What is Genchi Genbutsu?

The 12th Principle Lean is a challenge to all managers out there to leave their comfort zone and go to where the customer value is created (Genchi Gembutsu).

All too often, we all make decisions without really understanding what is going on. We make decisions based on limited information and without really understanding the heart of the issues are people are facing.

Lean challenges us to “go and see” for yourself so that you can truly understand what is happening and how you can best help solve the issue at hand. We all make too many poor decisions based on limited information because we don’t find time to learn for ourselves.

What is the difference between Genchi Genbutsu vs Gemba

Literally translated, Genchi Genbutsu means “Go and See”. And it is used in Lean to highlight and signify, that it is not by sitting in your office and attending meetings with other office dwellers that real fundamental change will happen.

For change to really happen, managers have to lead by spending time where the actual work is taking place – this is the Gemba.

All too often, we all make decisions without really understanding what is going on. We make decisions based on limited information and without really understanding the heart of the issues are people are facing.

Summary about Genchi Genbutsu and Lean Principle 12

Lean challenges us to “go and see” for yourself so that you can truly understand what is happening and how you can best help solve the issue at hand.
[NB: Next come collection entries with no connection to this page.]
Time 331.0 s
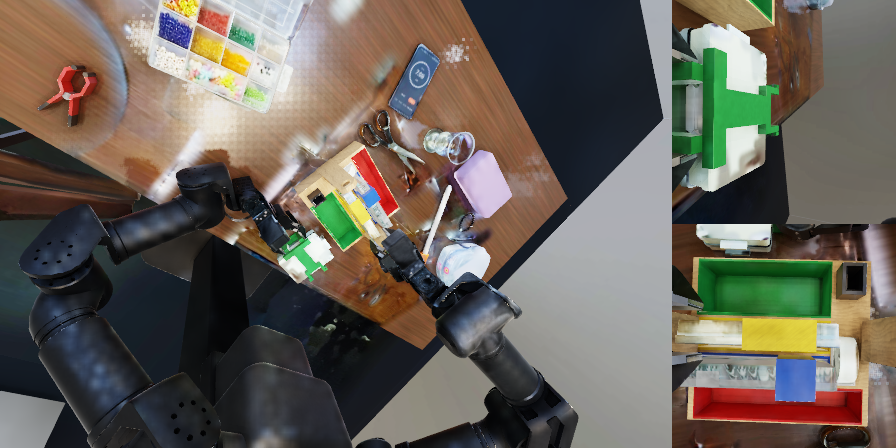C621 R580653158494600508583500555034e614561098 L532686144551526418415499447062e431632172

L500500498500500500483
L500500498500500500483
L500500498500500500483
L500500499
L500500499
We all make too many poor decisions based on limited information because we don’t find time to learn for ourselves.

It is not easy, and we are all guilty of being far too busy being busy. 

As said, Lean even has a term for it – Genchi Gembutsu – go to where the value is created!

So you have to ask yourself a few questions:

Who is creating the value that our customers desire? And where is that value being created?

Wherever you find this place, this is where you and other managers should be spending their time to truly understand how you can create more value by making the right decision.